Being lazy makes sense when most of the output is not read most of the time. Many website backends fall into this category - the list of possible pages might even be infinite so it makes sense to compute results on the fly rather than up-front.
On the other hand, lazy systems can't provide notifications when a certain output appears or changes because they won't even know about the output until asked to calculate it. This makes them poorly suited to eg monitoring.
The lazy branch of this map might be unpopulated? Salsa is lazy but unstructured. Noria is lazy and has a credible claim to being eventually consistent, but is not internally consistent. (Eventual consistency and internal consistency overlap but neither implies the other - an eventually consistent system is allowed to produce internally inconsistent answers before converging, and an internally consistent system does not have to converge to the latest result).

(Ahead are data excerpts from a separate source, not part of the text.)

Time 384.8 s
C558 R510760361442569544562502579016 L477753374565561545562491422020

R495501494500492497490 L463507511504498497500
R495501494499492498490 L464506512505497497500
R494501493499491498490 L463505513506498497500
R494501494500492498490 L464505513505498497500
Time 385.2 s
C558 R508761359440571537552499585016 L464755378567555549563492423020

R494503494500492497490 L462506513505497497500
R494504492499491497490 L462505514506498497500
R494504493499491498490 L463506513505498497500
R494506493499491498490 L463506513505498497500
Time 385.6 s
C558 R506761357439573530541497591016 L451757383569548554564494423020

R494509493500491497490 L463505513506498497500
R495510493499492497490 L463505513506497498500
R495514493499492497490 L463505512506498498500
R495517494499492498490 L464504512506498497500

In practice, it seems that people tend to use eager systems and approximate laziness where needed by either running ad-hoc queries against the output or by adding a list of outputs-to-maintain into the inputs. Building a structured consistent system that can transparently switch between eager and lazy processing might be very useful.
High temporal locality vs low temporal locality
(This distinction will be covered in more detail in an upcoming post)

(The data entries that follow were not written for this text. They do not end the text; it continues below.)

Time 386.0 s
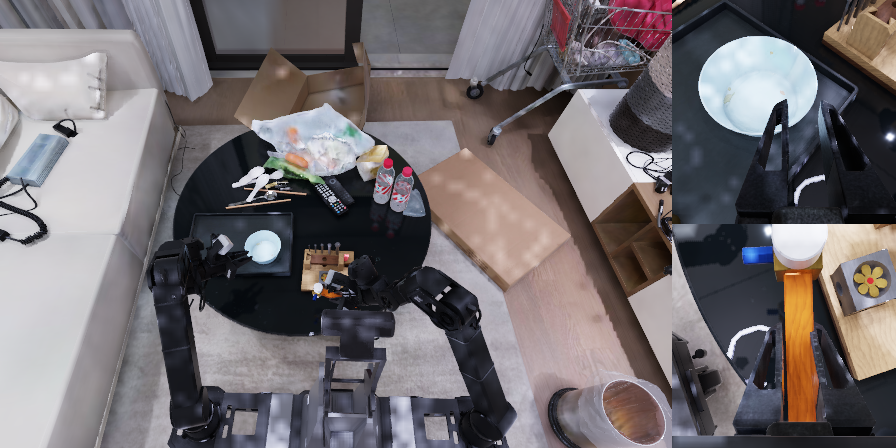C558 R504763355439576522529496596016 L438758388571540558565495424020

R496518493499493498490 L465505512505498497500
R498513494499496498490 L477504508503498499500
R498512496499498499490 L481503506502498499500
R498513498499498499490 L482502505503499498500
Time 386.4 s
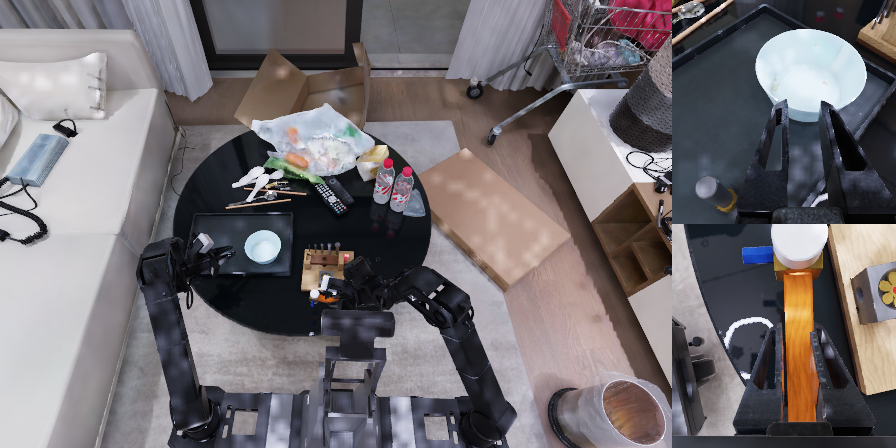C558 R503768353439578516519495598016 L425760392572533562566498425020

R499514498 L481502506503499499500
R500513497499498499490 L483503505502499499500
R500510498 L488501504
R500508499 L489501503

In some workloads, inputs are processed together only if they were created at similar times eg analytics, monitoring or sensor fusion where events are typically grouped by window or session before summary. This enables a kind of forgetfulness - once we're reasonably sure that no new inputs will arrive in a given window or session we can export the results to some external systems and throw away the working state, safe in the knowledge that those past inputs will never influence any future work. Systems in this part of the map are usually referred to as 'streaming' systems.
By contrast, in eg OLTP workloads it's often the case that the processing of a given input event can be affected by some other input event long in the past. A bank can't stop tracking a customer's balance just because they haven't spent anything recently. A key feature for this kind of workload is being able to handle joins between time-varying tables without windowing. Systems in this part of the map don't have a common terminology, but 'incremental view maintenance' is often used by database folks.
This division is very soft. Most serious workloads have a mixture of high-temporal-locality and low-temporal-locality computations, and systems on either side of the division have converged towards handling both kinds of workloads, so this division is less about capability and more about the workloads that were foremost in the minds of the designers and that appear most in the documentation.
It is notable though that the low-temporal-locality side of this map consists almost solely of research projects. The high-temporal-locality side has received most of the attention so far, likely because of the needs of the advertising industry.
So we're not going to talk about:
- unstructured systems - because they're better covered elsewhere
- inconsistent systems - because life is too short to be wrong
- lazy systems - because I don't know of any that aren't covered by the first two points
That leaves us with structured, consistent, eager systems and this interesting soft division between systems designed around high temporal locality vs low temporal locality.
Of these remaining systems:
- Bloom is a research prototype, notable because it has a novel approach to consistency which should require significantly less coordination than the other systems in the map, but not suitable for large-scale computation.
- Materialize is a SQL layer built on top of differential dataflow and exposes only a subset of the capabilities of the underlying system.